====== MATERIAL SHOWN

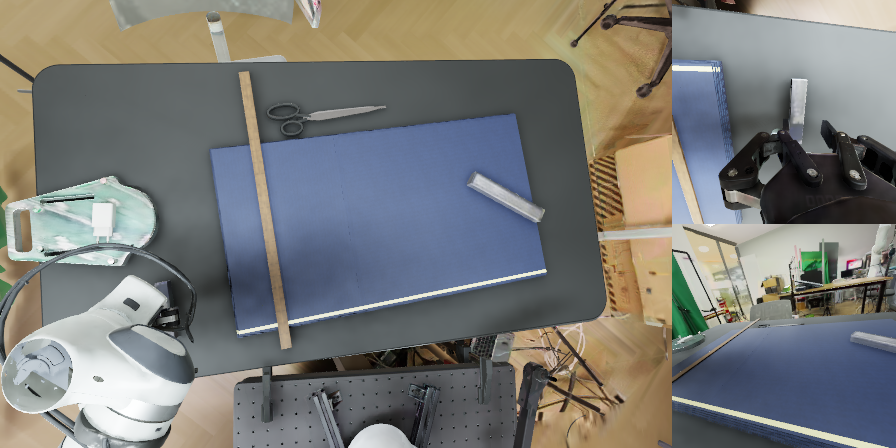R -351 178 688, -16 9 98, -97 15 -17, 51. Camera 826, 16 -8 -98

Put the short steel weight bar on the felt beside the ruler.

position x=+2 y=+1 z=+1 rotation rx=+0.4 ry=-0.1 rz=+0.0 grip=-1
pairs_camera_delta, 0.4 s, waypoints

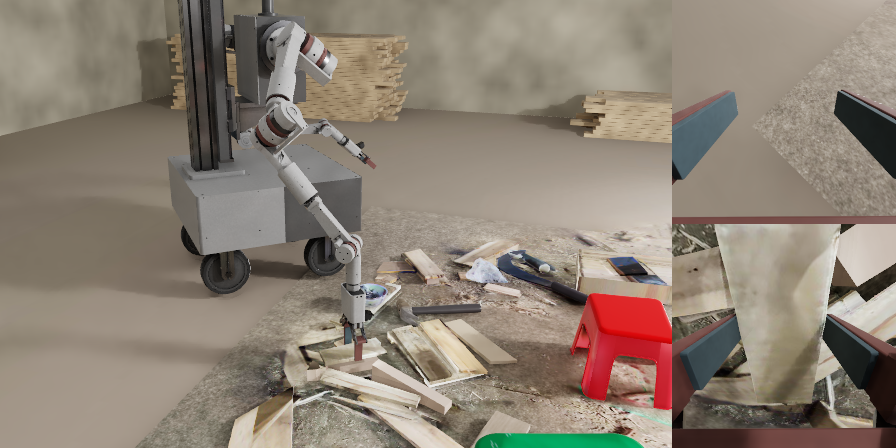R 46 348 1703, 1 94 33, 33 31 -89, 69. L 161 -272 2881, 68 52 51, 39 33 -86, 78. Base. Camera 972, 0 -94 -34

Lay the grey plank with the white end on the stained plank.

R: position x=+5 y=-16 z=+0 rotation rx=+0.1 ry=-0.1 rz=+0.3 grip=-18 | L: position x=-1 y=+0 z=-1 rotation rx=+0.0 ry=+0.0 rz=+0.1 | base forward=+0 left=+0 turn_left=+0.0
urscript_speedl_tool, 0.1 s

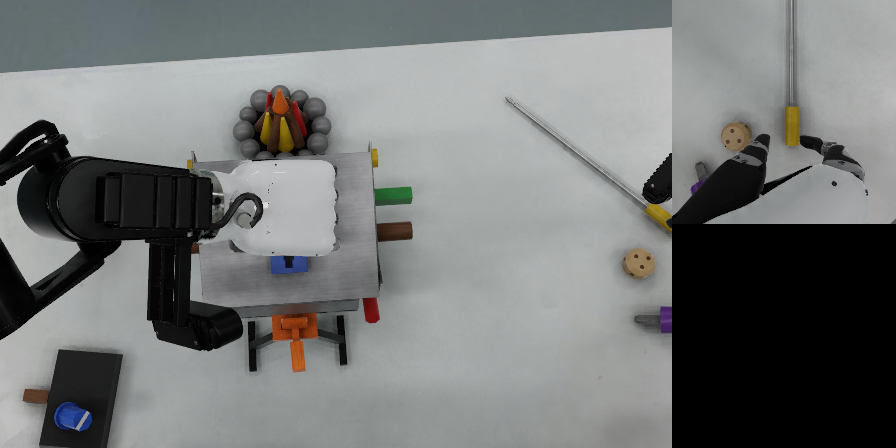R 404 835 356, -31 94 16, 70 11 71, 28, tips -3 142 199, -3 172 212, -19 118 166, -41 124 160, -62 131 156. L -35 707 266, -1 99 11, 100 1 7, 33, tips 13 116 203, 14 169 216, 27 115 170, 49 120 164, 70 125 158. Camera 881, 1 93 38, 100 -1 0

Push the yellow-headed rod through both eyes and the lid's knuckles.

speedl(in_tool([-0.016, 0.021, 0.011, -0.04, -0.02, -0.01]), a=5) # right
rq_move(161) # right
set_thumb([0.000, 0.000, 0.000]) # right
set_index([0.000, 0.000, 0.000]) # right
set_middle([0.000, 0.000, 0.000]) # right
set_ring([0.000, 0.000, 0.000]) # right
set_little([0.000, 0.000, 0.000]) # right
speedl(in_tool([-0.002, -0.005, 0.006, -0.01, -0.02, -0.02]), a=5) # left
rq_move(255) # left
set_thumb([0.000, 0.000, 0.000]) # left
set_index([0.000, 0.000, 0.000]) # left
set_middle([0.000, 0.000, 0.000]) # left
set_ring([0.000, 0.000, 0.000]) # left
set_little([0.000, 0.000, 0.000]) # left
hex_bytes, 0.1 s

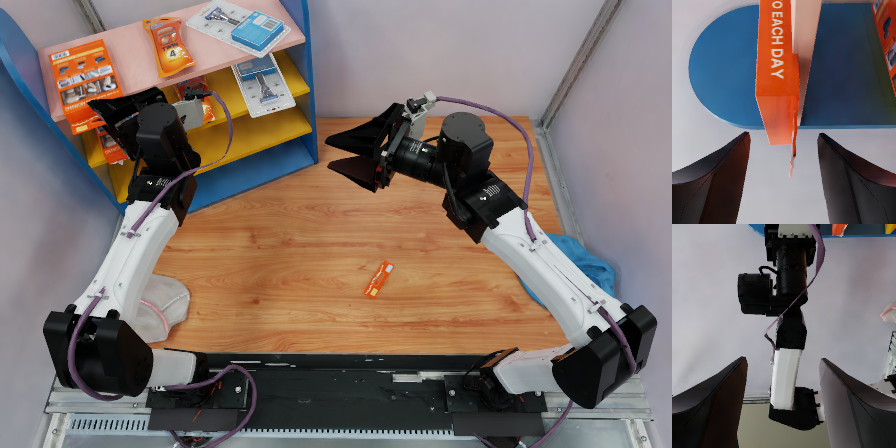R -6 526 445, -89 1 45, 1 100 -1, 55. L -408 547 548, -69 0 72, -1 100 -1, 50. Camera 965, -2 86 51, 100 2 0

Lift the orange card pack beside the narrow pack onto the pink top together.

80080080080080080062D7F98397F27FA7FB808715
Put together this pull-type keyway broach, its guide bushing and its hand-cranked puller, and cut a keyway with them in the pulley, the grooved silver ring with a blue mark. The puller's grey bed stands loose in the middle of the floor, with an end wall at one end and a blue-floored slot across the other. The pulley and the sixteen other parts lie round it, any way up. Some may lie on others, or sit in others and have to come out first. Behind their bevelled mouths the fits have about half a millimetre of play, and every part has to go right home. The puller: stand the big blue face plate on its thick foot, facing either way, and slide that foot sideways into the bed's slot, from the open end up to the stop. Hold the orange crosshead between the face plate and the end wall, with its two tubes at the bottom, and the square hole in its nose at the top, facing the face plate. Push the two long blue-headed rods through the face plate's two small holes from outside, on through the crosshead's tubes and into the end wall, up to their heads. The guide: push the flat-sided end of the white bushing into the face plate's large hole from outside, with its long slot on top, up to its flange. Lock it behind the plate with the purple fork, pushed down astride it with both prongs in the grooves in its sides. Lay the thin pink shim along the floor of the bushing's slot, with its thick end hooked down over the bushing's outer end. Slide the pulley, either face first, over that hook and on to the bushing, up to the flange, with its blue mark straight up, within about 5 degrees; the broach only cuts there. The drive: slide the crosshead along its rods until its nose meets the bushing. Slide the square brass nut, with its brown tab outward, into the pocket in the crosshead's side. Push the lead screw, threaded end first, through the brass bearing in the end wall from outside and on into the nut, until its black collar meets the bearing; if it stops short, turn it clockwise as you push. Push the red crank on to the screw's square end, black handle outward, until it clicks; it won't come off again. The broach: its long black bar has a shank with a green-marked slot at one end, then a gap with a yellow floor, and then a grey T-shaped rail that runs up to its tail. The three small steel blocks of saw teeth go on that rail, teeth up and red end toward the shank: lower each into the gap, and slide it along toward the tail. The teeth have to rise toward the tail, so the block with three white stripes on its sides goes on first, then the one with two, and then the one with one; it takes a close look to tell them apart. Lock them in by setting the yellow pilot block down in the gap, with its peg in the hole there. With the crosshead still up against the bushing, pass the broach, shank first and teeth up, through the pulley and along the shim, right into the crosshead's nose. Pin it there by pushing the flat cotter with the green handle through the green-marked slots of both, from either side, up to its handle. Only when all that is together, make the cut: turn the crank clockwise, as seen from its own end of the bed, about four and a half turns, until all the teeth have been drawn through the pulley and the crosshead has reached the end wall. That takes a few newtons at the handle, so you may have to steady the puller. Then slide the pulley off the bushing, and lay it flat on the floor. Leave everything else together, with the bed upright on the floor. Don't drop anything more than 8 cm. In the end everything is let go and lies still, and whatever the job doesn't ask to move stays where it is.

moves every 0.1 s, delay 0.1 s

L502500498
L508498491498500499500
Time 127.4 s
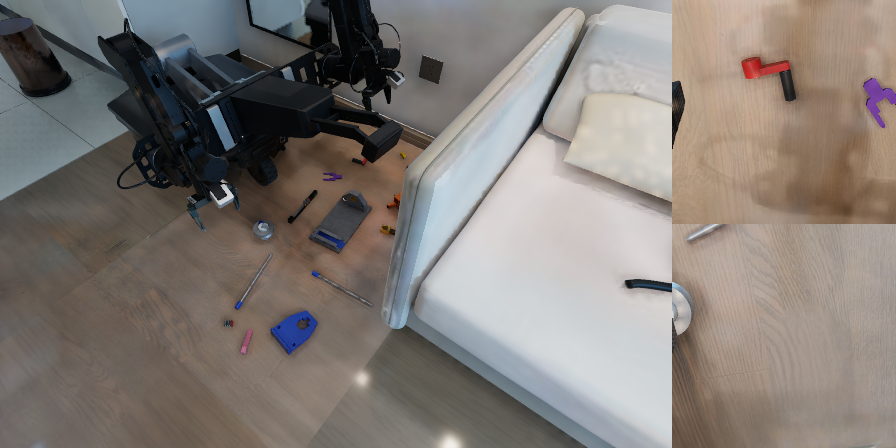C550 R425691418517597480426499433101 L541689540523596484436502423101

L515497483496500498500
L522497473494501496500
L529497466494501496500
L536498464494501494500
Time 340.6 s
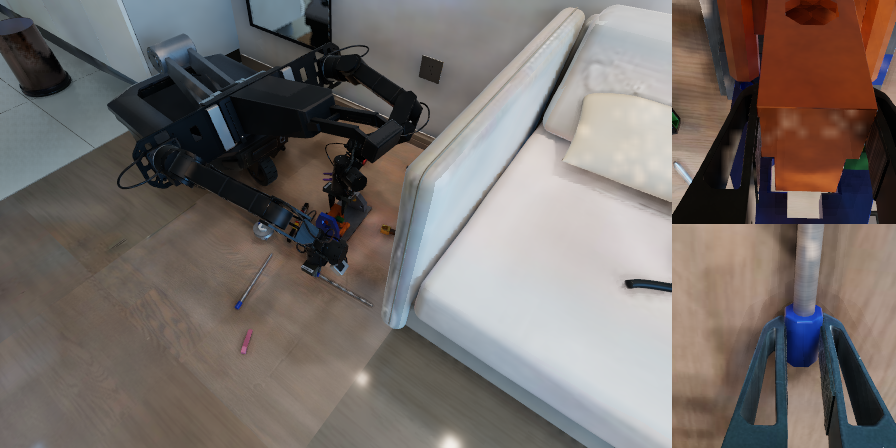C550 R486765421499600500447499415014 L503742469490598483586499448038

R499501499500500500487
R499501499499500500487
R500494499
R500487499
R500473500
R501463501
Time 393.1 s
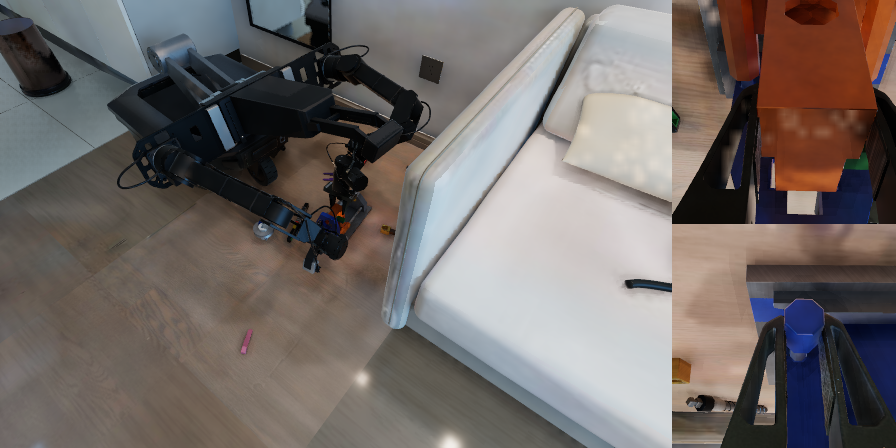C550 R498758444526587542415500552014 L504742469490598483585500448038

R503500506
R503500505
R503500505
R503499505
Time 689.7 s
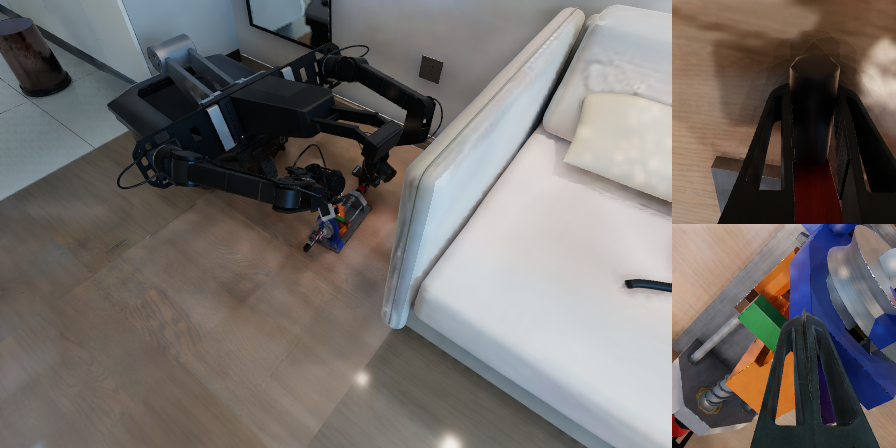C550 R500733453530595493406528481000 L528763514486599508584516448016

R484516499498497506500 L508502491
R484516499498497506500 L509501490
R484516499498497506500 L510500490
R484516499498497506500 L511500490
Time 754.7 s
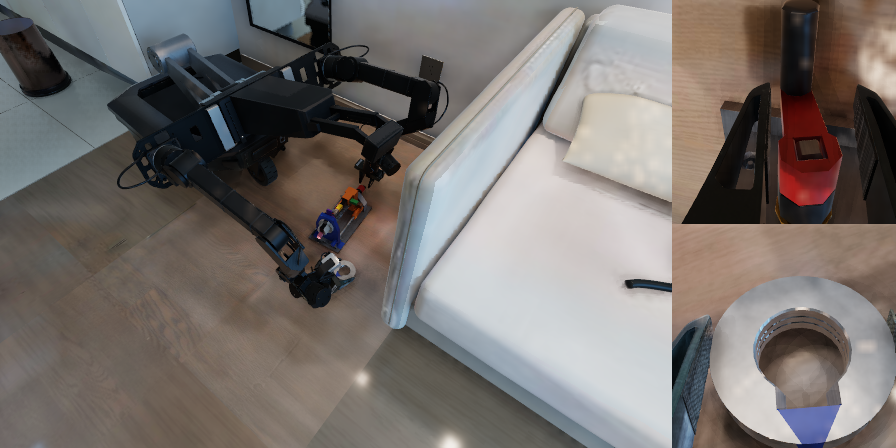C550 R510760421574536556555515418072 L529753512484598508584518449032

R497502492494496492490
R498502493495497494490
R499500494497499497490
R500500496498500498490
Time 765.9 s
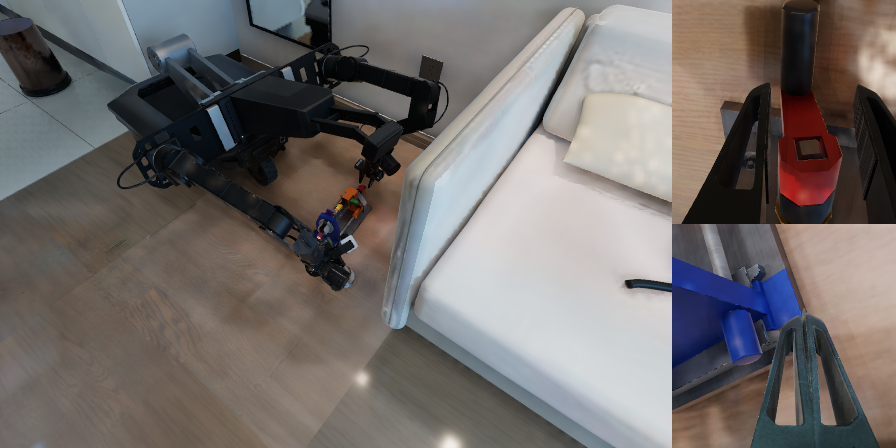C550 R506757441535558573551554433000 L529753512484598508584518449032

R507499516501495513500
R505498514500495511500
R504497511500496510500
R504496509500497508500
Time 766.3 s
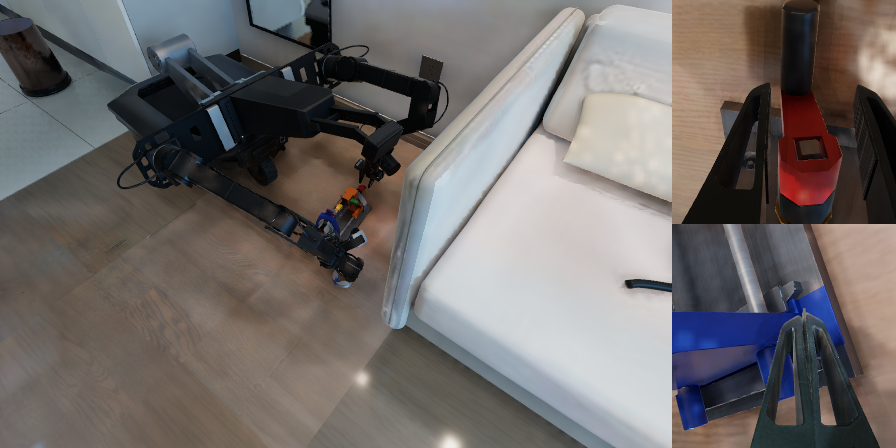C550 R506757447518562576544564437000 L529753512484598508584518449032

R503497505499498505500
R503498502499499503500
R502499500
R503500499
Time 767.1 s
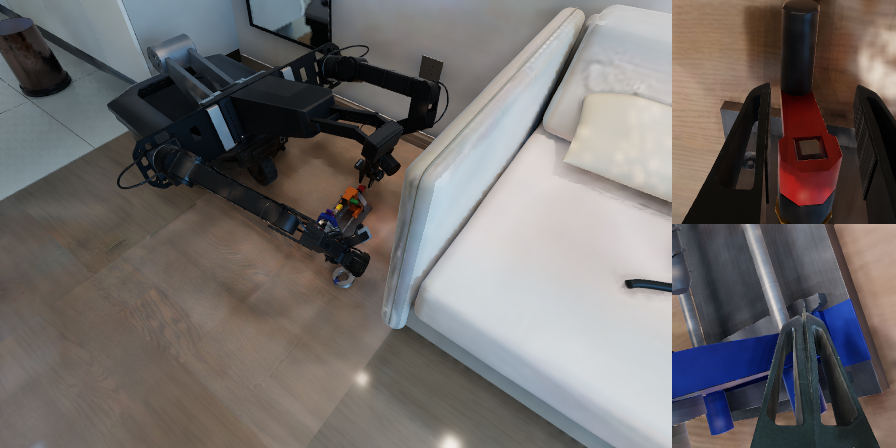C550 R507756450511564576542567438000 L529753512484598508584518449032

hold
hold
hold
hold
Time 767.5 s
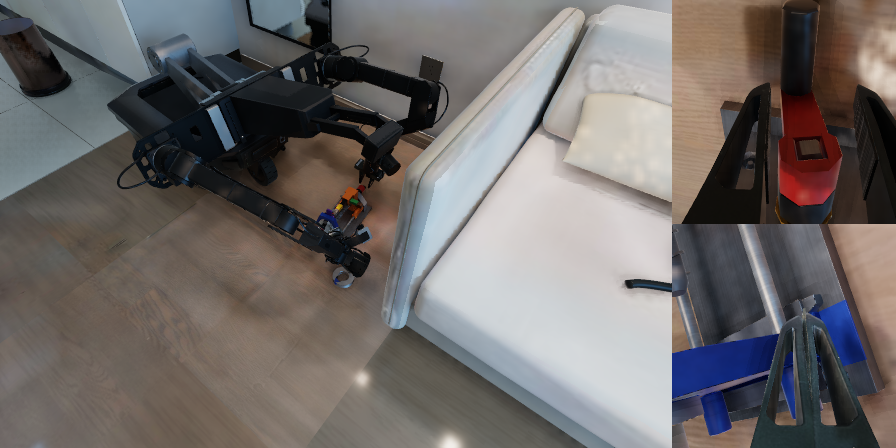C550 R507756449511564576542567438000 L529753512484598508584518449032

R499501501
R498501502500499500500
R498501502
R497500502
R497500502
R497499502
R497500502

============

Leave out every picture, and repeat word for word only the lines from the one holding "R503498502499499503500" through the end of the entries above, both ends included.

R503498502499499503500
R502499500
R503500499
Time 767.1 s
C550 R507756450511564576542567438000 L529753512484598508584518449032

hold
hold
hold
hold
Time 767.5 s
C550 R507756449511564576542567438000 L529753512484598508584518449032

R499501501
R498501502500499500500
R498501502
R497500502
R497500502
R497499502
R497500502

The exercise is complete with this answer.